The plugin supports AOT snapshots compiled with Dart version 2.10 to 2.17.

A snapshot is generally located in the lib/<arch>/libapp.so files of an APK. Since Dart may be used outside of Flutter, or since the file name or location may change, a reliable way to locate such files is to look for an ELF so exporting the following 4 symbols:

_kDartVmSnapshotInstructions
_kDartIsolateSnapshotInstructions
_kDartVmSnapshotData
_kDartIsolateSnapshotData

The XxxSnapshotInstructions symbols point to pre-compiled machine code. However, getting a starting point when dealing with stripped or obfuscated binaries may prove difficult. The XxxSnapshotData symbols point to Dart VM structures and objects that will be accessed by the executing code. That includes data elements such as pooled strings or arrays of immediate values. Snapshot data also include important metadata that will help restructure the hundreds or thousands of routines compiled in an AOT snapshot.

Using the Plugin

First, make sure that you are dealing Dart AOT snapshots or with a Flutter app containing precompiled AOT snapshots. Indeed other types of snapshots exist, such as JIT snapshots. The plugin does not provide help for those. In practice, non-AOT snapshots may be relatively easy to analyze, but you are unlikely to encounter them in the wild. Most Dart code or Flutter apps will be compiled and distributed in release mode. At best, some symbols and optional metadata may be left over. At worst, most will have been obfuscated (refer to Flutter’s --obfuscate option).
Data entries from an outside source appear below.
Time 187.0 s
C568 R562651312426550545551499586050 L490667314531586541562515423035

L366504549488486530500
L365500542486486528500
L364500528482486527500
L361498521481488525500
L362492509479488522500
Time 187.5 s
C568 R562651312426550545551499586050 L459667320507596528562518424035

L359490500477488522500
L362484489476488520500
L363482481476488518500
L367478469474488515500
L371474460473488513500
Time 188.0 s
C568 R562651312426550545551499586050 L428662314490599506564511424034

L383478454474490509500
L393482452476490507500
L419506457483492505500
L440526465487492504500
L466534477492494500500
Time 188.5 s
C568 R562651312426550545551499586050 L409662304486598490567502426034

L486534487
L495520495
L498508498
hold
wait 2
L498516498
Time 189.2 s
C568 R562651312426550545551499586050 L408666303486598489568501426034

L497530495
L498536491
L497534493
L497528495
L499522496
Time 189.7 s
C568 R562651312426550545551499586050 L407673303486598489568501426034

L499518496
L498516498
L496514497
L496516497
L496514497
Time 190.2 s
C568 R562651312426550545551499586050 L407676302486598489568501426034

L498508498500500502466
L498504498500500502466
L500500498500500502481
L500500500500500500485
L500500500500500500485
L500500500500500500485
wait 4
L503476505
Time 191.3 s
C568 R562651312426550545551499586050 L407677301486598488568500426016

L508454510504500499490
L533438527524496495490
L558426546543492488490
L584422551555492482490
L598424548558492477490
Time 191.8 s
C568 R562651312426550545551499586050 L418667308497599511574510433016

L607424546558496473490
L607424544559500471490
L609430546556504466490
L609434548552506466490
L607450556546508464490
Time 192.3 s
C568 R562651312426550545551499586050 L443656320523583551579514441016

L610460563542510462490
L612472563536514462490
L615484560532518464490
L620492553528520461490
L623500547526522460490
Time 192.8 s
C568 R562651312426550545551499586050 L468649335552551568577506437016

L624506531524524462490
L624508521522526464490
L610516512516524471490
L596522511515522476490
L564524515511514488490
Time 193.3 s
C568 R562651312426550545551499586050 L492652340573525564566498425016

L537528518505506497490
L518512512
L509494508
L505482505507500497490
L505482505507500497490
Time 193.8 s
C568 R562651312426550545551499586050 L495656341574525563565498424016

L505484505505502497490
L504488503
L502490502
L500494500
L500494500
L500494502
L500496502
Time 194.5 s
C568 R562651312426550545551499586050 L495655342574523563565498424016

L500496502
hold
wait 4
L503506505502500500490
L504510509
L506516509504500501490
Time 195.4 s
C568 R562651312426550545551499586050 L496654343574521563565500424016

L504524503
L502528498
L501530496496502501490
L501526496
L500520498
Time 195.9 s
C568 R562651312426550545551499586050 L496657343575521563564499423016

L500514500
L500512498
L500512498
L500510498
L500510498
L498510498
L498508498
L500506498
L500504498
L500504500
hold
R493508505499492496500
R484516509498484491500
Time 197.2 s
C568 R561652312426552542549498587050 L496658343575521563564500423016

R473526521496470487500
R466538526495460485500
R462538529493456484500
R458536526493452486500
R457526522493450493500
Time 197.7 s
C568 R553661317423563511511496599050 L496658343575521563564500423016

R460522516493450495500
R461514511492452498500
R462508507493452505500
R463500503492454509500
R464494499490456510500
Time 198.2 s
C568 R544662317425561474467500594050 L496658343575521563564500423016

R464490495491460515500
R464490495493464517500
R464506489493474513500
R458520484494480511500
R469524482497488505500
The plugin will automatically kick in and analyze AOT snapshots generated by Dart 2.10 (~Fall 2010) to Dart 2.17 (current at the time of writing). The analysis results will be placed in text sub-units located under the elf container unit. The code unit will be annotated (methods will be renamed, etc.), as explained in the next sections.

An aarch64 ELF file containing Dart AOT snapshots. The plugin generated reports in the dart_aot_snapshots sub-unit folder. Other information would be embedded into the native code unit itself (e.g. renamed routines, re-packaged routines, extra comments, etc.)is directly placed onto .

Textual Information

AOT snapshots contain lots of information. Deserializing them is relatively complicated, not to mention the fact that each revision of Dart changes the format — meaning that support will have to be added for Dart 2.18+ when that version ships… The plugin does not extract every potentially available bit of information. What is made available at this time is:

1- Basic information about the snapshots, such as version and features

Basic information about AOT snapshots

2- The list of libraries, classes, and methods

Classes, methods, libraries present a snapshot. Here, we can see that most names were obfuscated.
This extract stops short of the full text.